Getting Noticed: Play to Win in the Attention Economy
Every day, individuals see content from everywhere they look. Thousands of discrete media creators, news sources, entertainment channels, retailers, advertisers, and social media celebrities are all fighting ravenously for their limited attention spans.
For many ecommerce companies, breaking through the constant distraction and reaching an audience can be the greatest challenge.
Fortunately, for those with a keen understanding of social media marketing, opportunities to break through can be found. The Internet is full of highly-engaged and participatory niche communities that present a great opportunity to business leaders.
By identifying niches of already-organized potential brand advocates, and including them in the process of growing your brand in a way that’s transparent and authentic, you can develop a tight-knit and motivated community of fans that can help expand your message even further.
Alternatively, creating marketing content that provides unique value to your audience, instead of shamefully sells yourself, is another way to reach an audience effectively.
Staying Consistent: Growing And Changing Without Ever Really Changing
For any company to survive in the long-term, it needs to grow and adapt depending on market forces.

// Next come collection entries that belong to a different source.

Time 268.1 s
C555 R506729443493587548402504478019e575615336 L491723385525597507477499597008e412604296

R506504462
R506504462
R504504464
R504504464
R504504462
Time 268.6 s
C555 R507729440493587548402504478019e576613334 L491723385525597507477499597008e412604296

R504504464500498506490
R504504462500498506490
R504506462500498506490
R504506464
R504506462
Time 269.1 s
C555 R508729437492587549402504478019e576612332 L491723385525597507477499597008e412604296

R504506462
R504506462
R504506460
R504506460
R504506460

This is often problematic in an era where millennial audiences find interest in brands and personalities that evoke authenticity and consistency more than anything else.
As your company makes changes — and even mistakes — over the months and years of its life, ensuring that your communication stays true to your brand’s personality and values is paramount.
After all, if consumers can’t trust you by your actions, why would they trust you with their hard-earned money?
By developing a rigorous, detailed code of company ethics and deeply documenting your brand’s personality, you can work to ensure that even in moments of crisis, consumers can still rely on your brand to behave in a way they respect.
Ultimately, ecommerce businesses face myriad potential threats as they work to reach an audience and achieve scale. Even this list is only scratching the surface of potential barriers that ecommerce leaders might face.
That’s why ecommerce is often as much of a risk as it is an opportunity.
But by understanding the fundamentals of strong business leadership as effectively as you understand the wants and needs of your target audience, you’ll be able to efficiently iterate your product offerings and business model until you finally make all the right moves.
Then one day you’ll achieve the success you’ve worked so hard to obtain.